Downregulation of miR-138 is associated with overexpression of human telomerase reverse transcriptase protein in human anaplastic thyroid carcinoma cell lines

Shingo Mitomo, Chihaya Maesawa, Satoshi Ogasawara, Takeshi Iwaya, Masahiko Shibazaki, Akiko Yashima-Abo, Koji Kotani, Hiroki Oikawa, Eiich Sakurai, Naoko Izutsu, Kuniyuki Kato, Hideaki Komatsu, Kenichro Ikeda, Go Wakabayashi, Tomoyuki Masuda
Cancer Science 2008, 99 (2): 280-6
Alterations of several microRNA (miRNA) have been linked to cancer development and its biology. To search for unique miRNA that might play a role in the development of anaplastic thyroid carcinoma (ATC), we examined the expression of multiple miRNA and their functional effects on target genes in human thyroid carcinoma cell lines. We quantitatively evaluated the expression of multiple miRNA in 10 ATC and five papillary thyroid carcinoma (PTC) cell lines, as well as primary tumors from 11 thyroid carcinoma patients (three ATC and eight PTC), using the stem-loop-mediated reverse transcription real-time polymerase chain reaction method. We also examined the target gene specificity of unique miRNA that showed differences in expression between ATC and PTC cell lines. One miRNA, miR-138, was significantly downregulated in ATC cell lines in comparison with PTC (P < 0.01). Eleven miRNA (including miR-138) potentially targeting the human telomerase reverse transcriptase (hTERT) gene were totally downregulated in both ATC and PTC cell lines in comparison with normal thyroid tissues. A tendency for an inverse correlation between miR-138 and hTERT protein expression was observed in the thyroid cancer cell lines, although this failed to reach significance (r = -0.392, P = 0.148).

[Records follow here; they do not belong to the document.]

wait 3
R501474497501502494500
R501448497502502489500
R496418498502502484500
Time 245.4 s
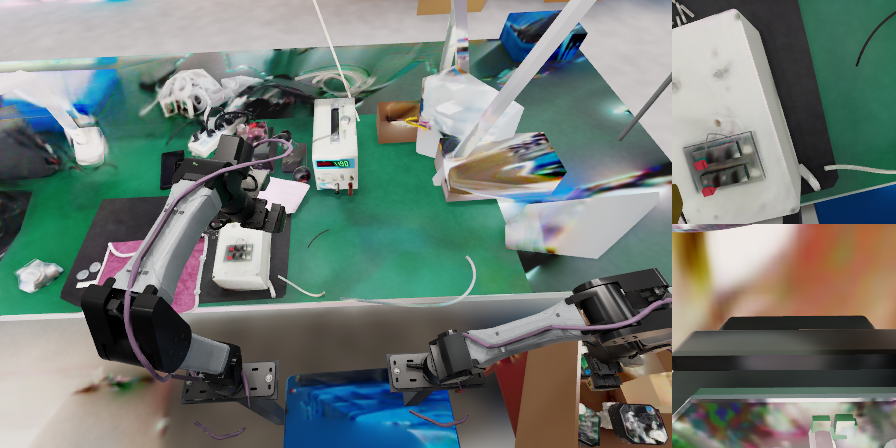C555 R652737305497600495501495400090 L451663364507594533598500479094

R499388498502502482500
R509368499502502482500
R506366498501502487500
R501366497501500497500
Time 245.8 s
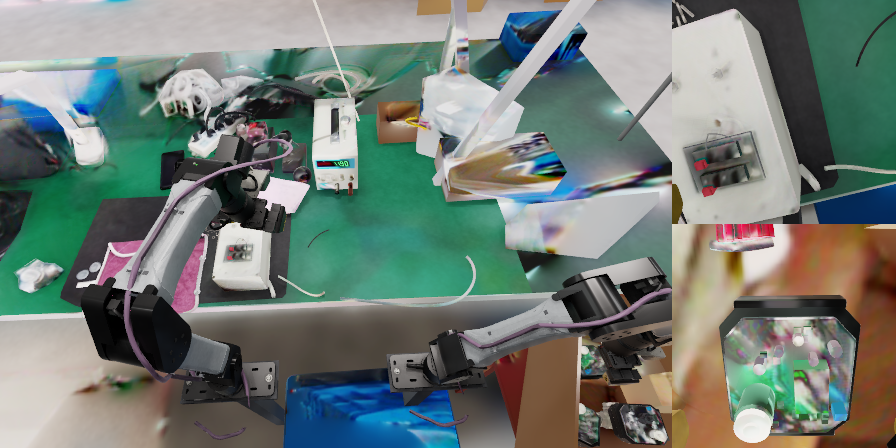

We demonstrated that overexpression of miR-138 induced a reduction in hTERT protein expression, and confirmed target specificity between miR-138 and the hTERT 3'-untranslated region by luciferase reporter assay. These results suggest that loss of miR-138 expression may partially contribute to the gain of hTERT protein expression in ATC, and that further multiple miRNA targeting hTERT mRNA might be involved in the development of thyroid carcinoma.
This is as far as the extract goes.